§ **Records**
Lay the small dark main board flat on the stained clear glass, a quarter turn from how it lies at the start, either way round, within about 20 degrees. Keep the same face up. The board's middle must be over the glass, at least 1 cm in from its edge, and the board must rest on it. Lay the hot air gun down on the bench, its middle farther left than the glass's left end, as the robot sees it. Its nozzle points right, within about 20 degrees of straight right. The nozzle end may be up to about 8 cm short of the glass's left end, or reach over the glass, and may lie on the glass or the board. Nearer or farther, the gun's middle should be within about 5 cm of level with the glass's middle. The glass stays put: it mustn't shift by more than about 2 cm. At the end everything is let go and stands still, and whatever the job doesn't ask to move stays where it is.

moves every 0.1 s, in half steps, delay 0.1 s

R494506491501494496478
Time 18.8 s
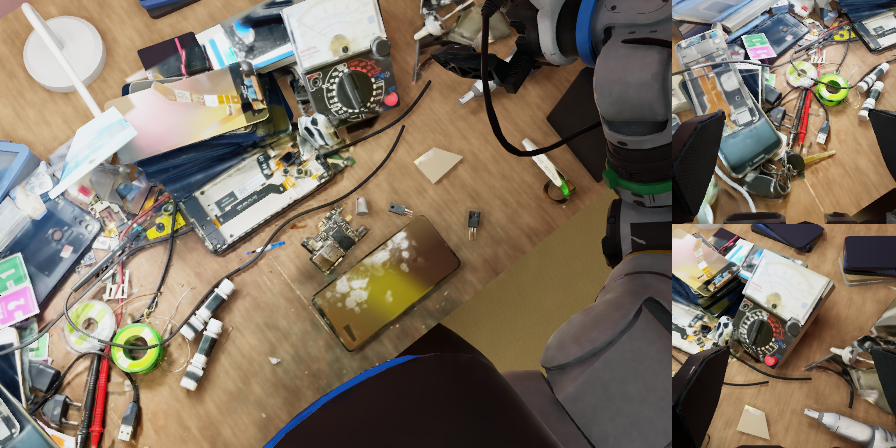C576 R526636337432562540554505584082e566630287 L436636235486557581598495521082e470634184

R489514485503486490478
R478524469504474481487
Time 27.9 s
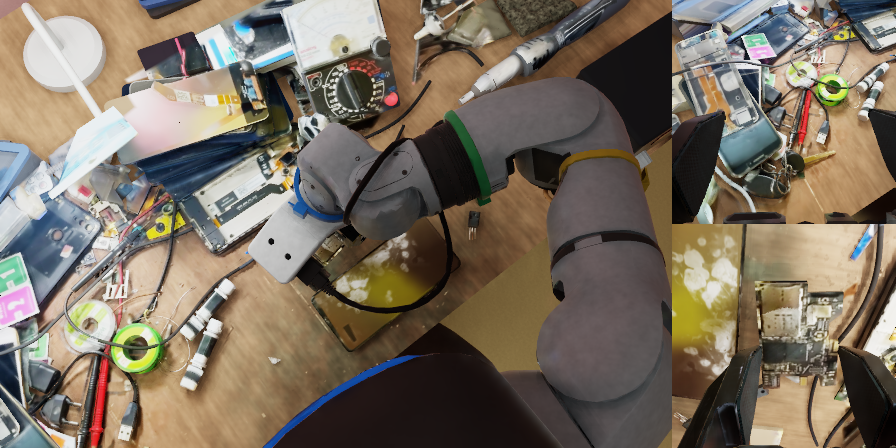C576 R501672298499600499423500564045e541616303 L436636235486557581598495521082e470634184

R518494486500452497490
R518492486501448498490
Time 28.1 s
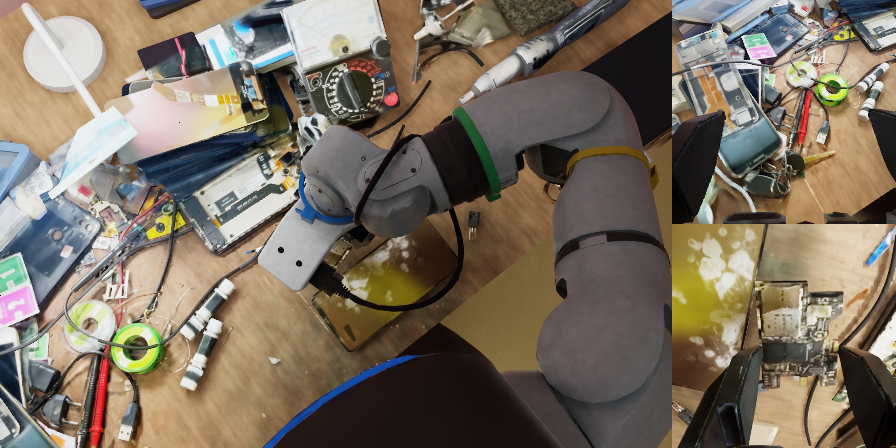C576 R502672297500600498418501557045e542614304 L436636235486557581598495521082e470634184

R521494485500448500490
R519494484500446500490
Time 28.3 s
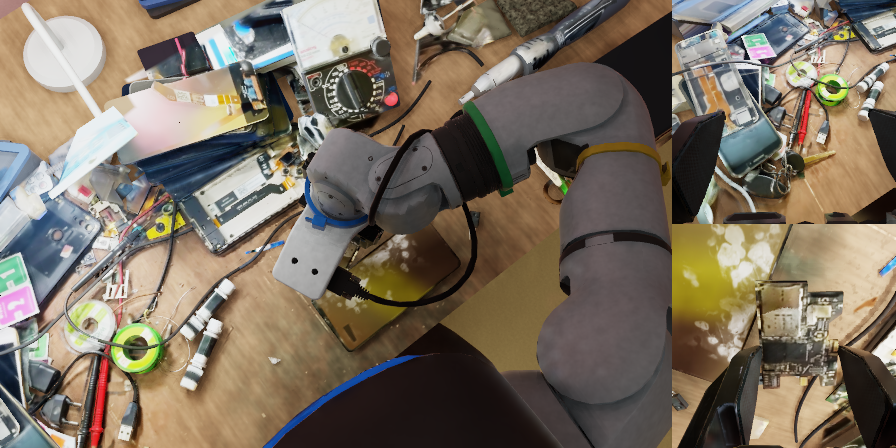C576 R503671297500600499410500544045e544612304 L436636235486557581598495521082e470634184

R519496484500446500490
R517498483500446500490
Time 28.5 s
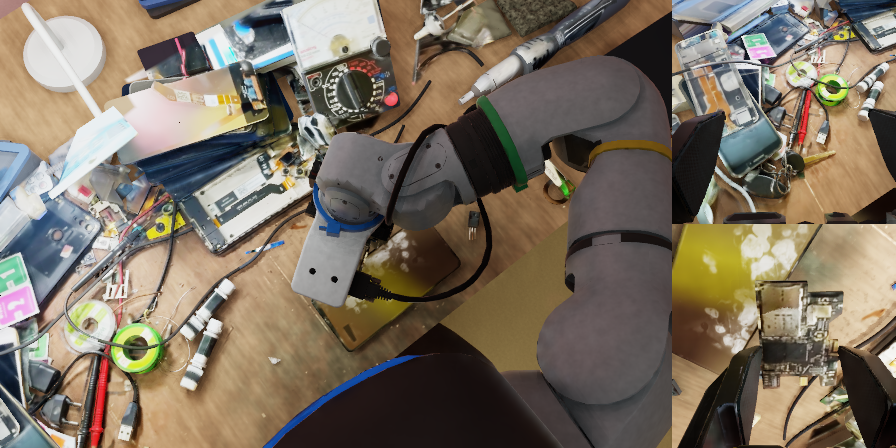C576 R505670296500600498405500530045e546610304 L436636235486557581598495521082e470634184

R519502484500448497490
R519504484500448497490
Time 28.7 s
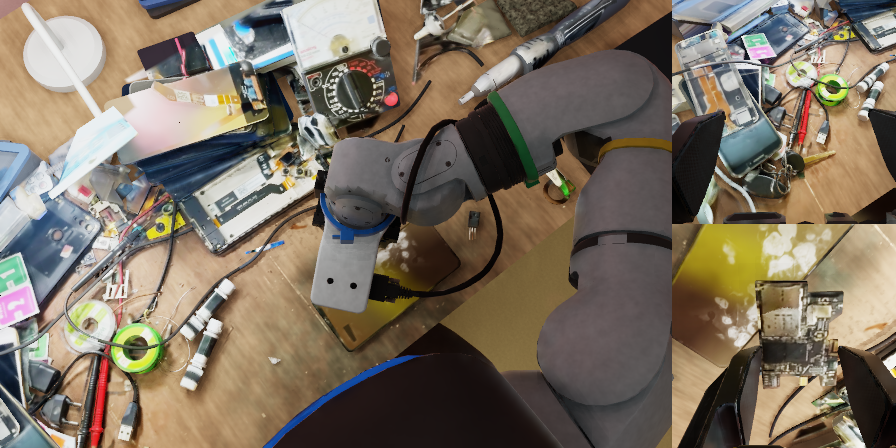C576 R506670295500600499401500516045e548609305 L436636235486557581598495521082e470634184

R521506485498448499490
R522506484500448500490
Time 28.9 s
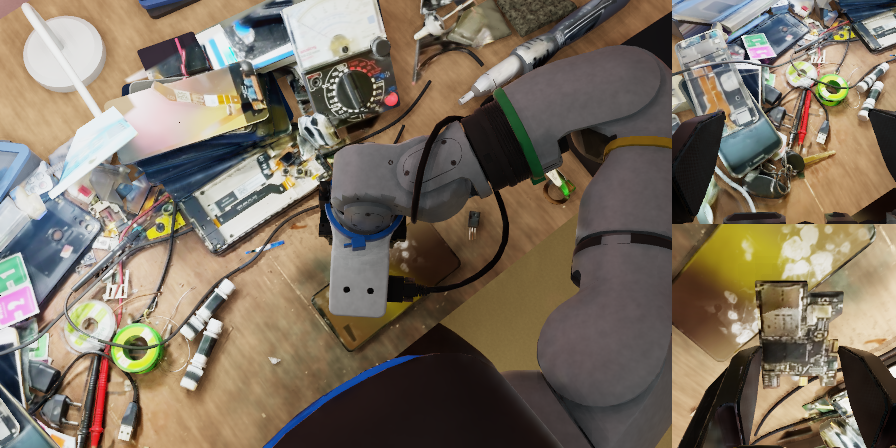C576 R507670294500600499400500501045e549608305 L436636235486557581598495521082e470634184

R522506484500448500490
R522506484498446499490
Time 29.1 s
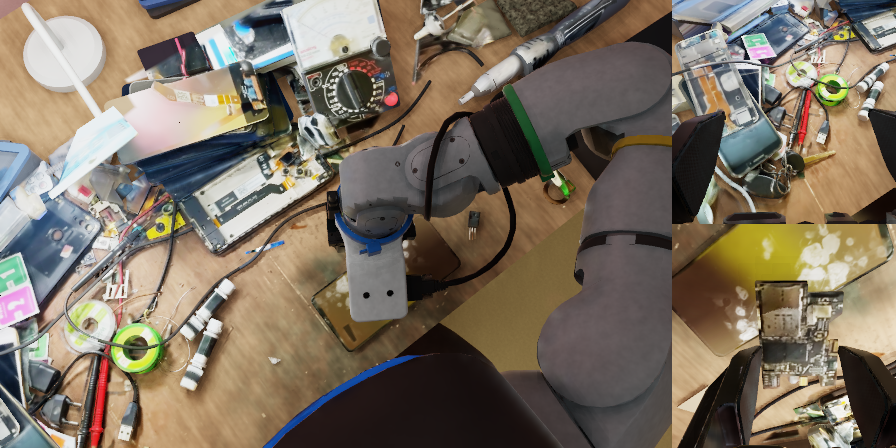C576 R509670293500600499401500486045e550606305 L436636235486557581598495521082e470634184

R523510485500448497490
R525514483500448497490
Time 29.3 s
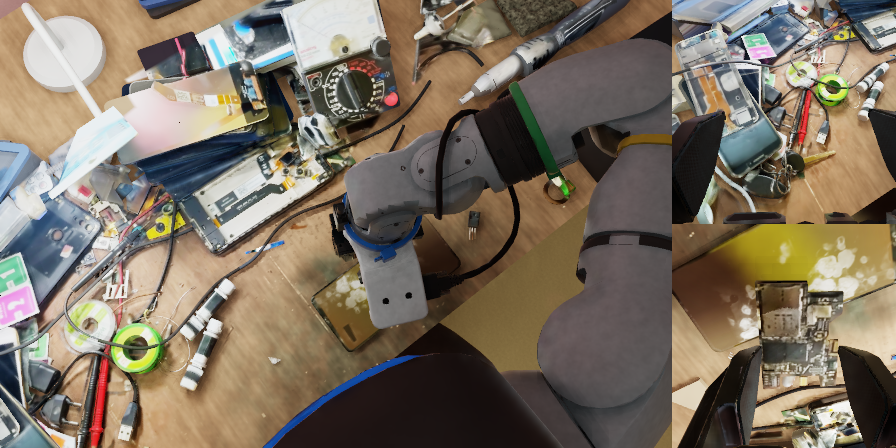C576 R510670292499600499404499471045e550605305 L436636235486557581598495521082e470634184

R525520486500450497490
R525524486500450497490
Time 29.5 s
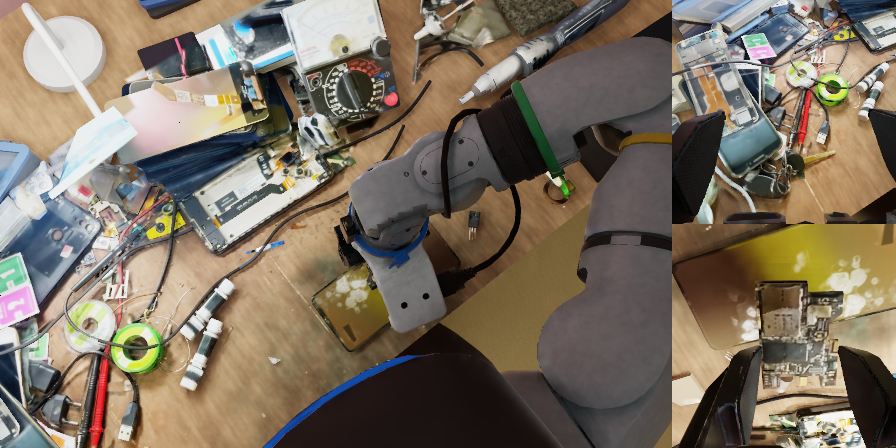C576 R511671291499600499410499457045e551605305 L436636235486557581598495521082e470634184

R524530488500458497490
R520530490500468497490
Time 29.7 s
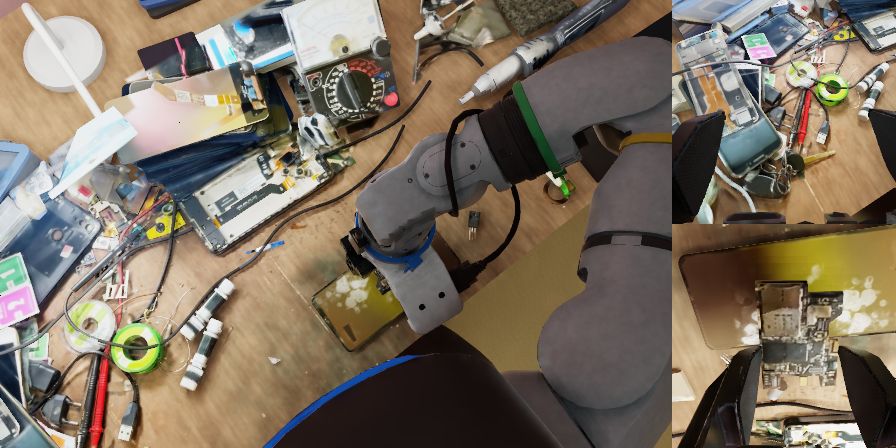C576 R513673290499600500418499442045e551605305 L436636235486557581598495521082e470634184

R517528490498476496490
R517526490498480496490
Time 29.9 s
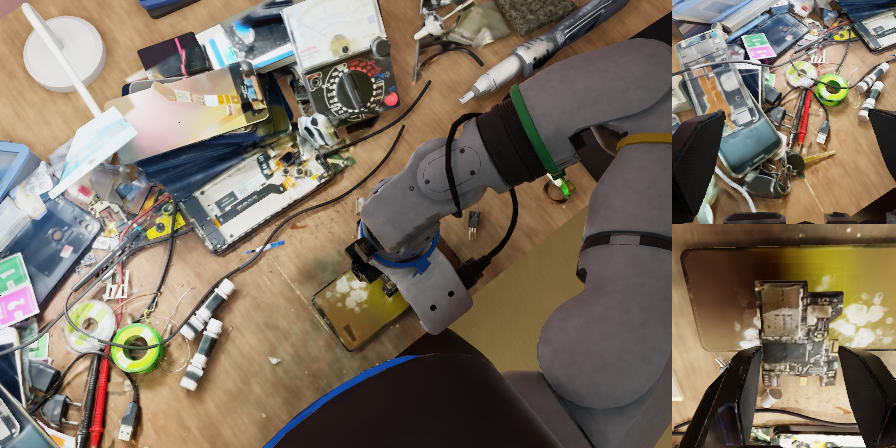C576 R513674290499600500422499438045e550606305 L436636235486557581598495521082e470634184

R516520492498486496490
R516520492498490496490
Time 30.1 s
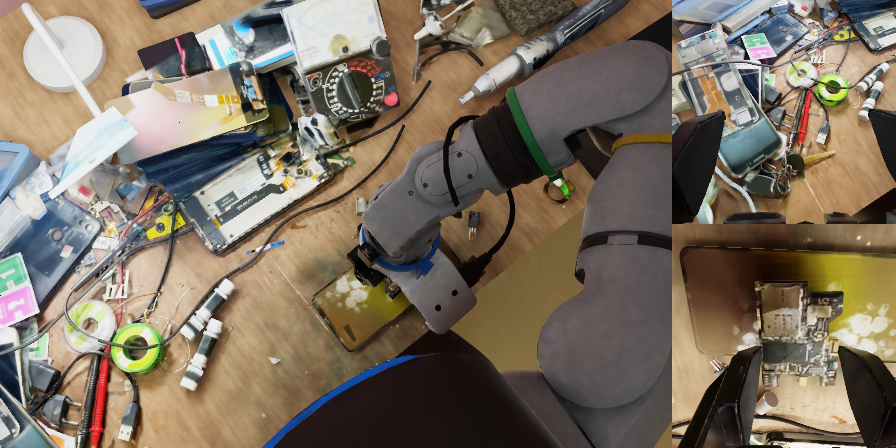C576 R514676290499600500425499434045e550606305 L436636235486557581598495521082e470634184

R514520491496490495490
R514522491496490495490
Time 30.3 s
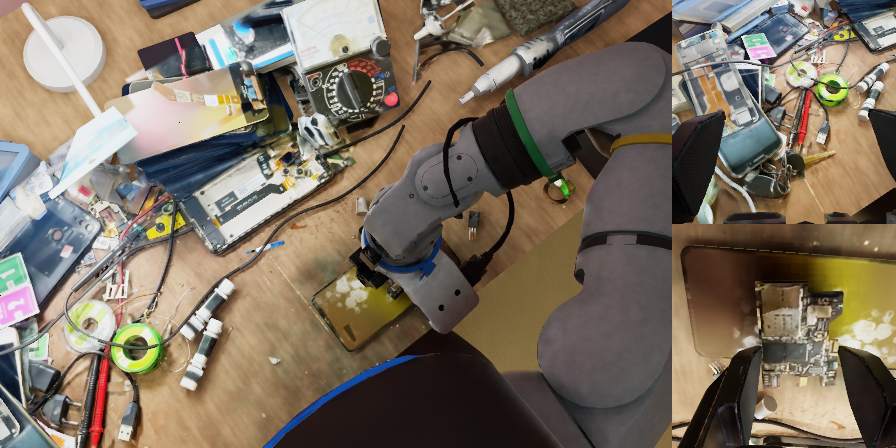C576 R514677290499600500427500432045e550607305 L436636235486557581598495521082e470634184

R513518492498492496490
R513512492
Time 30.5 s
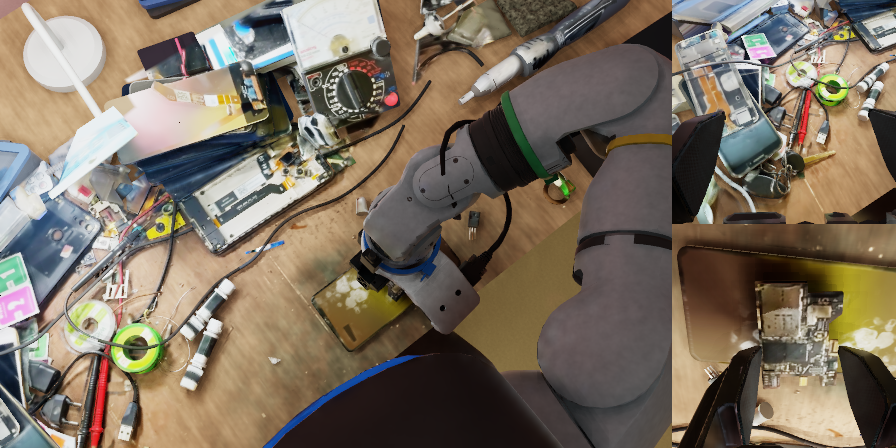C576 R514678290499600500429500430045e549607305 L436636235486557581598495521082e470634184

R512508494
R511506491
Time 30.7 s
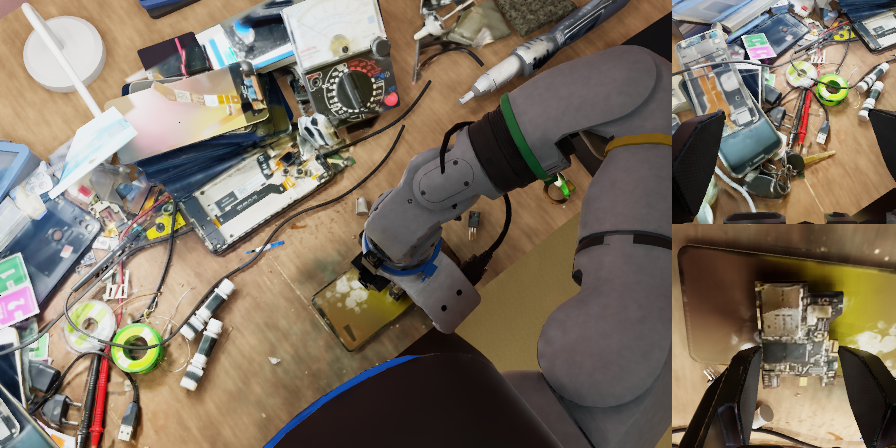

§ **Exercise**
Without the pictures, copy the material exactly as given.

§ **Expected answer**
Lay the small dark main board flat on the stained clear glass, a quarter turn from how it lies at the start, either way round, within about 20 degrees. Keep the same face up. The board's middle must be over the glass, at least 1 cm in from its edge, and the board must rest on it. Lay the hot air gun down on the bench, its middle farther left than the glass's left end, as the robot sees it. Its nozzle points right, within about 20 degrees of straight right. The nozzle end may be up to about 8 cm short of the glass's left end, or reach over the glass, and may lie on the glass or the board. Nearer or farther, the gun's middle should be within about 5 cm of level with the glass's middle. The glass stays put: it mustn't shift by more than about 2 cm. At the end everything is let go and stands still, and whatever the job doesn't ask to move stays where it is.

moves every 0.1 s, in half steps, delay 0.1 s

R494506491501494496478
Time 18.8 s
C576 R526636337432562540554505584082e566630287 L436636235486557581598495521082e470634184

R489514485503486490478
R478524469504474481487
Time 27.9 s
C576 R501672298499600499423500564045e541616303 L436636235486557581598495521082e470634184

R518494486500452497490
R518492486501448498490
Time 28.1 s
C576 R502672297500600498418501557045e542614304 L436636235486557581598495521082e470634184

R521494485500448500490
R519494484500446500490
Time 28.3 s
C576 R503671297500600499410500544045e544612304 L436636235486557581598495521082e470634184

R519496484500446500490
R517498483500446500490
Time 28.5 s
C576 R505670296500600498405500530045e546610304 L436636235486557581598495521082e470634184

R519502484500448497490
R519504484500448497490
Time 28.7 s
C576 R506670295500600499401500516045e548609305 L436636235486557581598495521082e470634184

R521506485498448499490
R522506484500448500490
Time 28.9 s
C576 R507670294500600499400500501045e549608305 L436636235486557581598495521082e470634184

R522506484500448500490
R522506484498446499490
Time 29.1 s
C576 R509670293500600499401500486045e550606305 L436636235486557581598495521082e470634184

R523510485500448497490
R525514483500448497490
Time 29.3 s
C576 R510670292499600499404499471045e550605305 L436636235486557581598495521082e470634184

R525520486500450497490
R525524486500450497490
Time 29.5 s
C576 R511671291499600499410499457045e551605305 L436636235486557581598495521082e470634184

R524530488500458497490
R520530490500468497490
Time 29.7 s
C576 R513673290499600500418499442045e551605305 L436636235486557581598495521082e470634184

R517528490498476496490
R517526490498480496490
Time 29.9 s
C576 R513674290499600500422499438045e550606305 L436636235486557581598495521082e470634184

R516520492498486496490
R516520492498490496490
Time 30.1 s
C576 R514676290499600500425499434045e550606305 L436636235486557581598495521082e470634184

R514520491496490495490
R514522491496490495490
Time 30.3 s
C576 R514677290499600500427500432045e550607305 L436636235486557581598495521082e470634184

R513518492498492496490
R513512492
Time 30.5 s
C576 R514678290499600500429500430045e549607305 L436636235486557581598495521082e470634184

R512508494
R511506491
Time 30.7 s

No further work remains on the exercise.